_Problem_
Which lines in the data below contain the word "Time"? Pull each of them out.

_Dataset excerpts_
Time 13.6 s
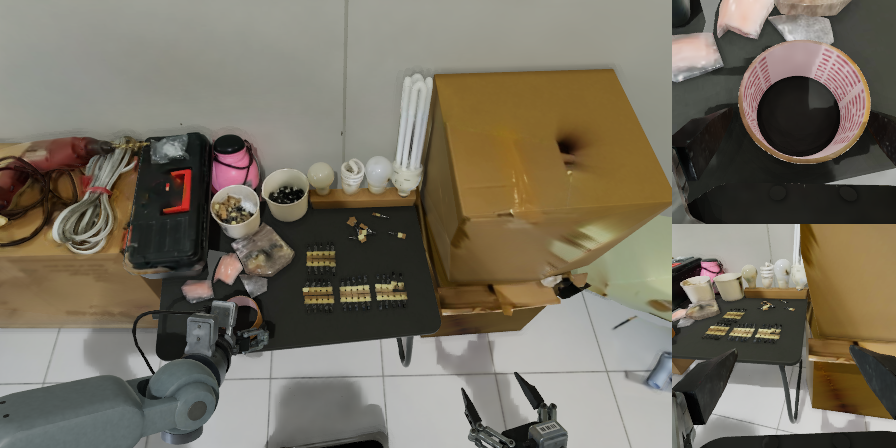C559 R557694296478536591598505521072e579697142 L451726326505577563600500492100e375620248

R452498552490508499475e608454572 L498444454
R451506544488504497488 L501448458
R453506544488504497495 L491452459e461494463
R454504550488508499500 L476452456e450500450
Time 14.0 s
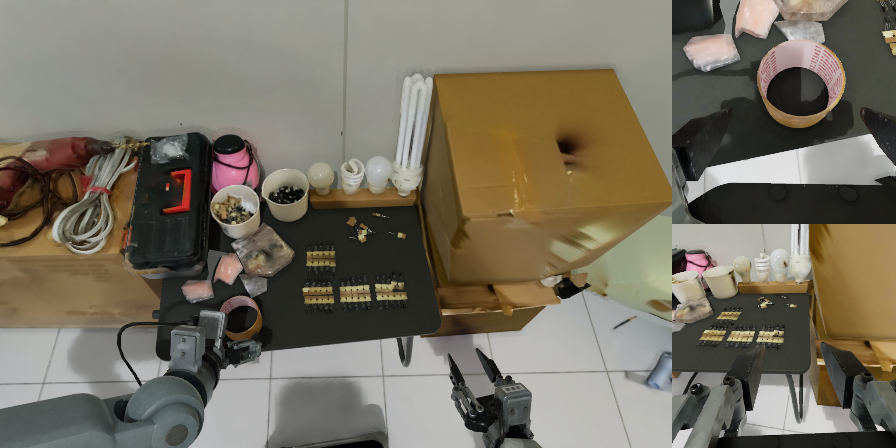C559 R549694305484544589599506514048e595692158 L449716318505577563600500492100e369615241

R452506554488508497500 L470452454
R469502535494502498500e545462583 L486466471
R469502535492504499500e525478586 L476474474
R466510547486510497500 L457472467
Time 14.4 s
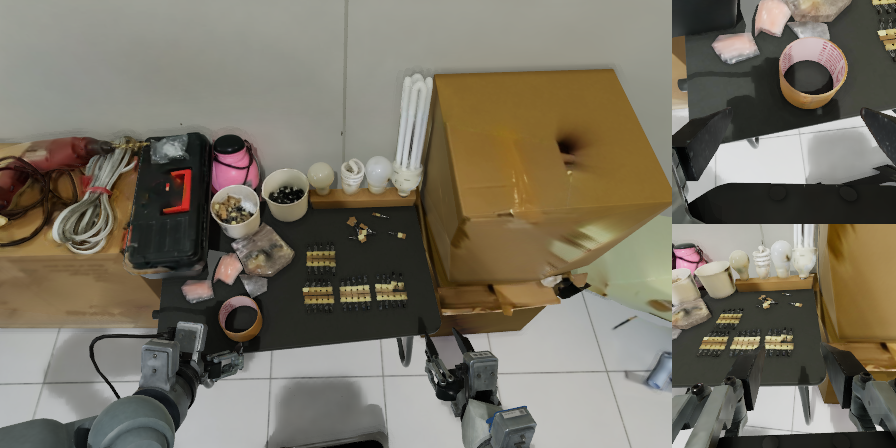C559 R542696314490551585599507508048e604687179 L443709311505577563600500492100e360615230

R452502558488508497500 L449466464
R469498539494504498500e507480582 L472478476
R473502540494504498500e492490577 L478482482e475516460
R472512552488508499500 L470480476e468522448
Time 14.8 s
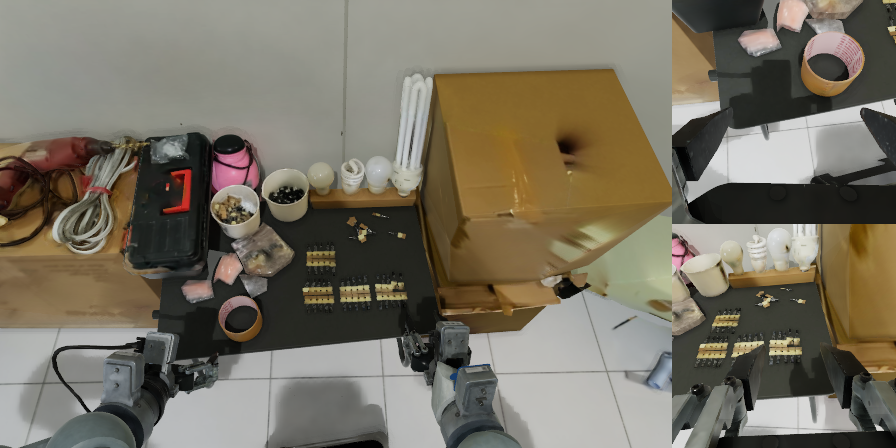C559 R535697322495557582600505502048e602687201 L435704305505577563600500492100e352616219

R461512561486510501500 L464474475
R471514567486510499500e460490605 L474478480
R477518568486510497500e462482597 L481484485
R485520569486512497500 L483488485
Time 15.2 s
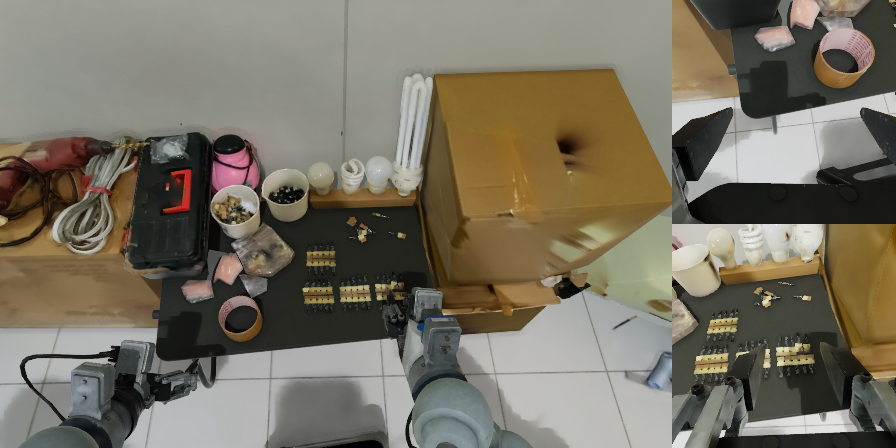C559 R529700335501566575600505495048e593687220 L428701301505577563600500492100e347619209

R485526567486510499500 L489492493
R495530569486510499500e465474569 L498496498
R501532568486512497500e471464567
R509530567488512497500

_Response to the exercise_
Time 13.6 s
Time 14.0 s
Time 14.4 s
Time 14.8 s
Time 15.2 s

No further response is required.